Prevalence of high-risk human papillomavirus infections in healthy Saudi women attending gynecologic clinics in the western region of Saudi Arabia.

BACKGROUND AND OBJECTIVES: Infection with human papillomavirus (HPV) is the major cause of cervical cancer. There is little published data on the prevalence of HPV infection among Saudi women. The aim of this study was to determine the prevalence of HPV in a group of women in the western region of Saudi Arabia. DESIGN AND
SETTING: A prospective study of Saudi women seeking gynecologic care at King Abdulaziz University Hospital from March 2010 to January 2011. PATIENTS AND METHODS: Four hundred eighty-five Saudi women of different age groups attending gynecology clinic were tested for high-risk HPV DNA. HPV DNA was detected in cervical scrapes using Hybrid Capture 2 (HC2) high-risk HPV DNA test.
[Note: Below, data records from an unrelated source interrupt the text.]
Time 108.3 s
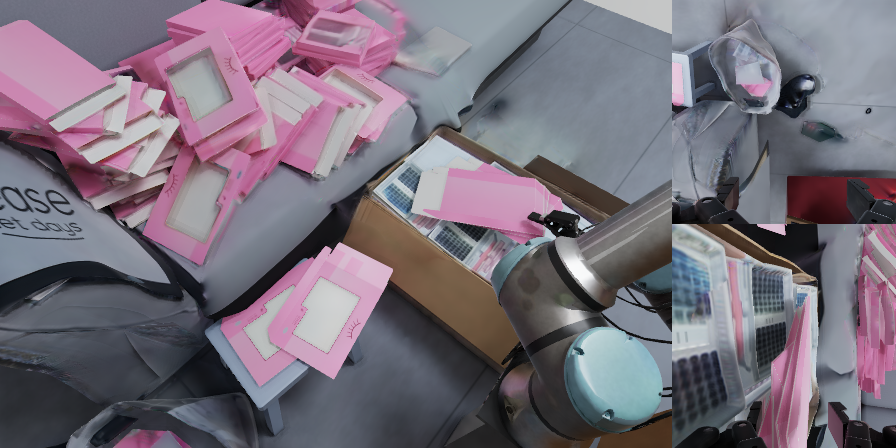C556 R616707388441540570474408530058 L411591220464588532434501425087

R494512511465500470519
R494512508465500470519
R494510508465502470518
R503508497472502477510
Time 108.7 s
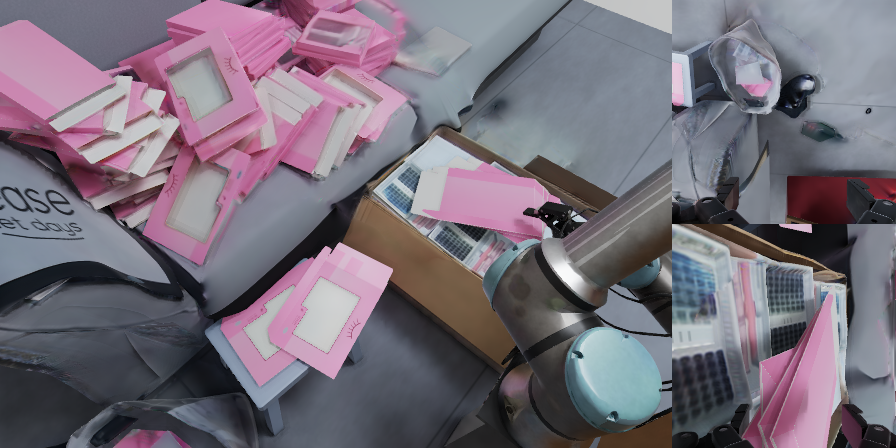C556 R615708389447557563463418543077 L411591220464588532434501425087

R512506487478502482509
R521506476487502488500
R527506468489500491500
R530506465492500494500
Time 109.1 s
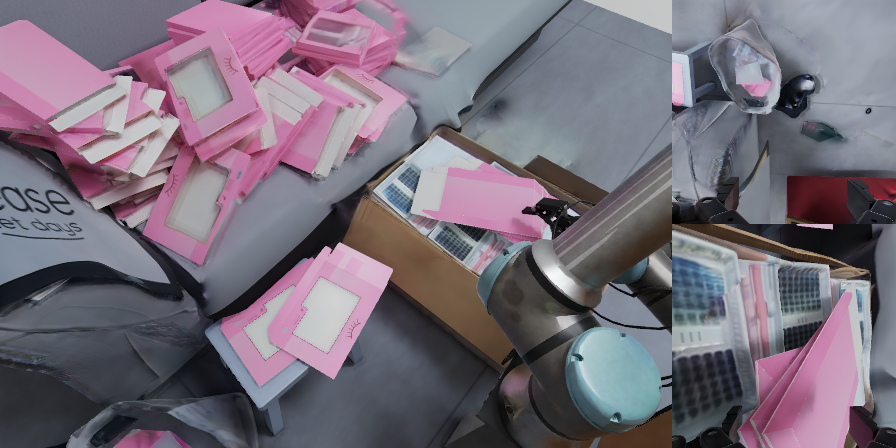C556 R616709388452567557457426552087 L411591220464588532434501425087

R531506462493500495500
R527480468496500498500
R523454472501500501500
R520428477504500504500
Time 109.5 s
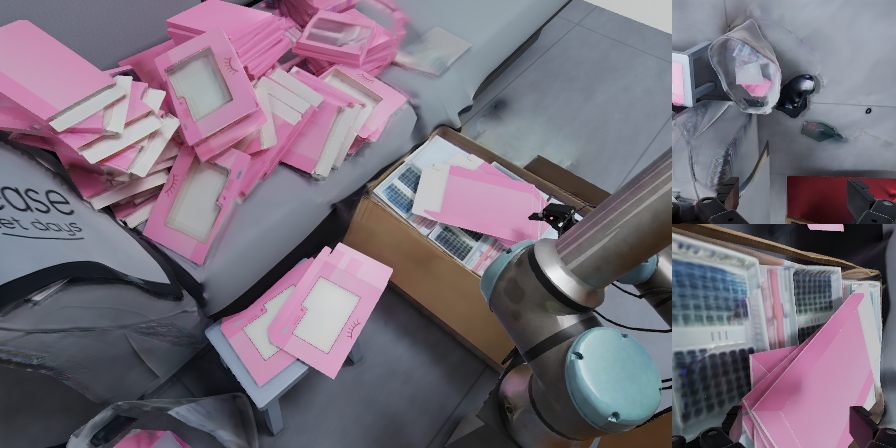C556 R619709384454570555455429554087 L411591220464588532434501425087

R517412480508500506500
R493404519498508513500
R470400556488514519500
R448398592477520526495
The prevalence of HPV DNA positivity in different age groups was calculated.
RESULTS: Out of the 485 specimens, 27 (5.6%) were positive for the high-risk HPV. The highest percentage was among women aged 60 years and older. Patients in the age group 40-49 years were more likely to accept HPV testing with a total of 188 patients.
CONCLUSION: The prevalence of HPV in this group of Saudi women is similar to what was reported in some Arab countries and lower than that reported in developed countries. This information could be used to help in establishing a primary screening program using HPV DNA testing in Saudi Arabia.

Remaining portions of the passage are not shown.